Estilo de vida

¿Tienes hambre todo el tiempo? Hay algunas razones que pueden explicarlo

Por naturaleza, todos los seres vivos sienten hambre, pues es una señal natural de que el cuerpo necesita alimentarse para seguir funcionando correctamente. Cuando tienes hambre, tu estómago te hace sentir como si estuviera vacío, incluso puede darte dolor de cabeza o cambiar tu humor; hasta afectar tu concentración.

Normalmente, una persona puede pasar varias horas luego de comer, hasta volver a sentir hambre; sin embargo, algunas personas no pueden durar tanto tiempo sin comer, pues todo el tiempo tienen hambre.

Si tienes hambre en cada momento, puede deberse a varias razones: el tipo de alimentación que llevas, o deshidratación, estrés o algo más. Aquí hay te explicamos un poco más.

Razones comunes por las que tienes hambre todo el tiempo

1. No comes suficientes proteínas

El consumo de una cantidad suficiente de proteínas es importante para el control del apetito. La proteína tiene propiedades de reducción del hambre que pueden ayudar a consumir automáticamente menos calorías durante el día. Funciona aumentando la producción de hormonas que señalan la saciedad reduciendo los niveles de hormonas que estimulan el hambre. Debido a estos efectos, es posible que sienta hambre con frecuencia si no come suficientes proteínas.
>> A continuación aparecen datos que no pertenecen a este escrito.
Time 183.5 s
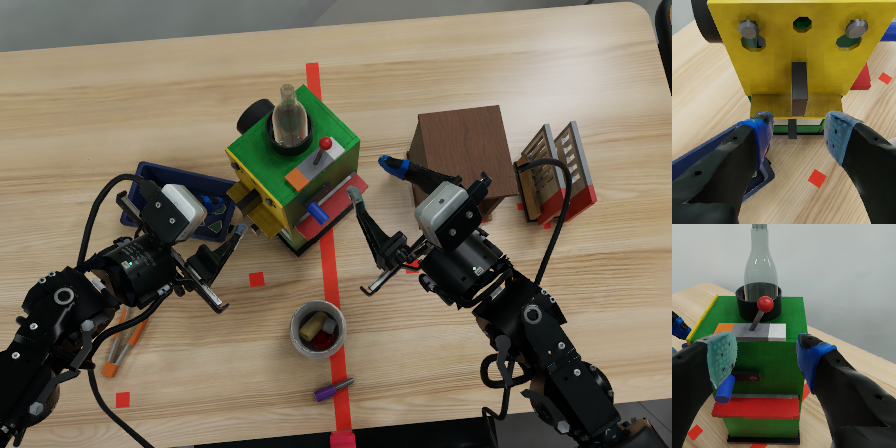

La proteína juega un papel importante en el control del apetito al regular las hormonas del hambre. Por eso es posible que tengas hambre con frecuencia si no comes lo suficiente.

3. Demasiados carbohidratos refinados en tu dieta

Los carbohidratos refinados han sido procesados y despojados de su fibra, vitaminas y minerales. Una de las fuentes más populares de carbohidratos refinados es la harina blanca, que se encuentra en muchos alimentos a base de cereales como el pan y la pasta. Alimentos como los refrescos, los dulces y los productos de panadería, que se elaboran con azúcares procesados, también se consideran carbohidratos refinados.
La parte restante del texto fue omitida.